むかしながらの加工場であり、鮮魚店です。
農園主が目指す本来の干物作りに一番近い先です。
皆様のご意見によって、当農園と一緒に商品開発に取り組むことで合意しております。
あみ・かちえび(乾燥・むき身)。
新年は舌平目・さより・いか・きすなどの干物作りを当農園のお客様向けに共同開発することで内諾済。
皆様のご意見が活かされます。

「地あみ海老」
この「地あみ」は西日本沿岸部に生息しており、アラスカ産などの寄せ餌用のアミとは異なる。
むかしから熱々御飯の上に置いて食べられてきた。
現在は収穫量が減り、また、食生活の変化(減塩志向)により、食卓に上らなくなってきている。
鮮度が命であり、獲れたらすぐに塩漬けにし、保存されている。
今回は、当農園のために、特別に通常の2/3の海の塩を加えております(減塩)。

「あみの卵とじ」
・あみをフライパンなどで乾煎りし、ほどほどに水分を飛ばしながら、火を通す。
・好みでみりんを大匙一杯ほど加え、香りづけに醤油を少量垂らし、さらに水分を飛ばす。
・整ったら、溶き卵1ケを加え、適度の水分が残った状態まで炒れば、完成です。
御飯のお伴に、少しづつ食べてください。病みつきになるか、どうか・・・? お弁当には重宝です。

「野菜煮込みスープ」
煮込みスープの出汁として使います。量は、少しづつ加えてみて、ご家庭の好みにしてください。
・菜っ葉類、葱類、豆腐、キノコ、春雨などの煮込み料理に使います。
・水からあみを煮込み、材料を投入します。
・味付けは、そのままでも良いのですが、醤油・酒程度で良いでしょう。
※あっさりとしたいのであれば、これで完成ですが、豚肉との相性も良く、試してみてください。
※気になる方は、最初にあみを濾して捨ててもよいのですが、栄養価を考えればそのままでどうぞ。
※キムチ漬けをされる方は、この「あみ」を加えると美味しいキムチ漬けができます。

②国東の竹永海商(潜水して収穫した塩蔵天然わかめ)
 

国東の海に潜って海藻を獲ってきます。
他方ではわかめの人口養殖もしております。
加工場を持っており、乾燥・塩漬け・カット処理をします。
塩蔵わかめ・乾燥わかめ・茎わかめ・ひじき・カットわかめ・ちりめんなどがあります。
(国東;防波堤が無く延々と砂浜が続くリアス式海岸です。そのため、豊かな海があります)

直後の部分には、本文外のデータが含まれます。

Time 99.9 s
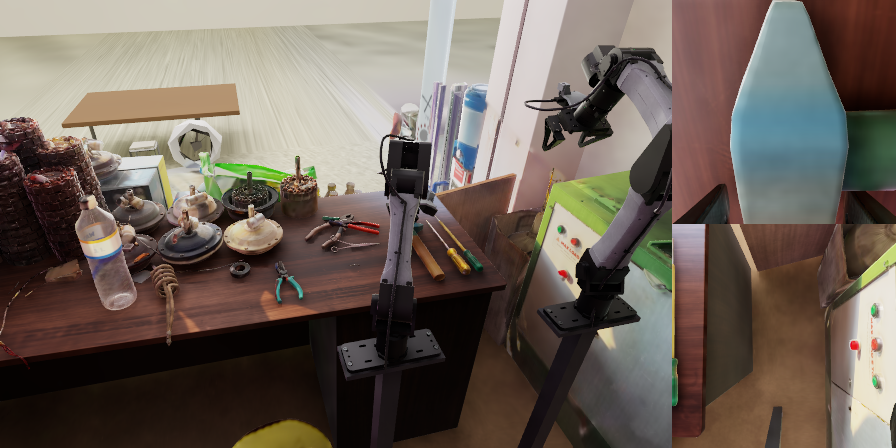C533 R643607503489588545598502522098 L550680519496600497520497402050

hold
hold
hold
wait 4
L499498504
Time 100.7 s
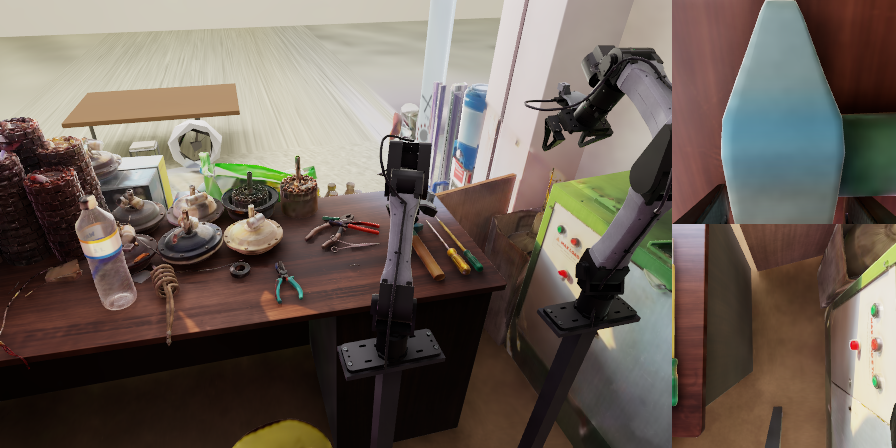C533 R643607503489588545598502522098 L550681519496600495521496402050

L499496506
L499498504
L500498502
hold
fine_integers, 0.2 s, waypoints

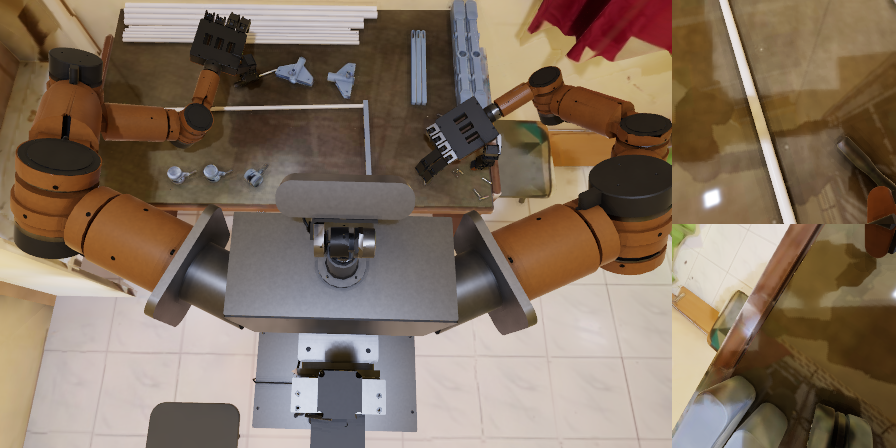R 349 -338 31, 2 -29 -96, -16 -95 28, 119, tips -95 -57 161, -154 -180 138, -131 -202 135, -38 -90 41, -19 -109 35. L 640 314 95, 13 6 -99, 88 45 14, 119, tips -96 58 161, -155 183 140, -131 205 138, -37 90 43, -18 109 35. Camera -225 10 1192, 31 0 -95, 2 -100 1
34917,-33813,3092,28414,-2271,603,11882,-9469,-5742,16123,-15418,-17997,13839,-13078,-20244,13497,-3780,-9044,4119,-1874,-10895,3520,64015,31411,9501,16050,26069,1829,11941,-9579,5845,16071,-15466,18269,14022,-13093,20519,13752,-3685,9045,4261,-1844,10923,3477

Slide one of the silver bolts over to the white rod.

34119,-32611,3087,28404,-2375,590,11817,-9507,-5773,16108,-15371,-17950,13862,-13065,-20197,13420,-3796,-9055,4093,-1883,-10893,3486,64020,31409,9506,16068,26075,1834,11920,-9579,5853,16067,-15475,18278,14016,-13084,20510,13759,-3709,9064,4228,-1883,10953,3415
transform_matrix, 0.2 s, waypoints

③米水津の高橋水産(かますの開き-薄塩仕立て-、真鰯の丸干し) 
 

県下でも有数の干物加工会社であり、「鮮魚に近い干物」をコンセプトにしております。
農園主の目指す干物ではありませんが、冷風乾燥と保管技術が優れており、何よりも前向きな姿勢があり、今後、皆様のご意見によって本来の干物に近づける商品開発の可能性が残っております。
薄塩仕立てですので、物足らない方は、少し手塩をし、冷蔵庫で一晩置くと良い。
 
(山の幸)
 
 

むかし、山と人の暮らす里の間には、手入れされた里山があった。
そこは、猪や鹿と人間界の境界線であった。
そこには、豊かな自然があり、栗や柿の木、筍や山菜があった。
お爺ちゃんが柿をもぎ、山菜を採り、筍を掘り、お祖母ちゃんが柿を剥き、山菜を干し、保存食として、自然の恵みを取り込んでいた生活があった。

佐藤自然農園は、都会で暮らす方々のために、そんな自然の恵みが欲しかった。
人づてにようやく干し柿・筍・山菜を採って暮らしておられる里人とお話ができた。
そんな季節の恵を皆様にお届けできそうだ。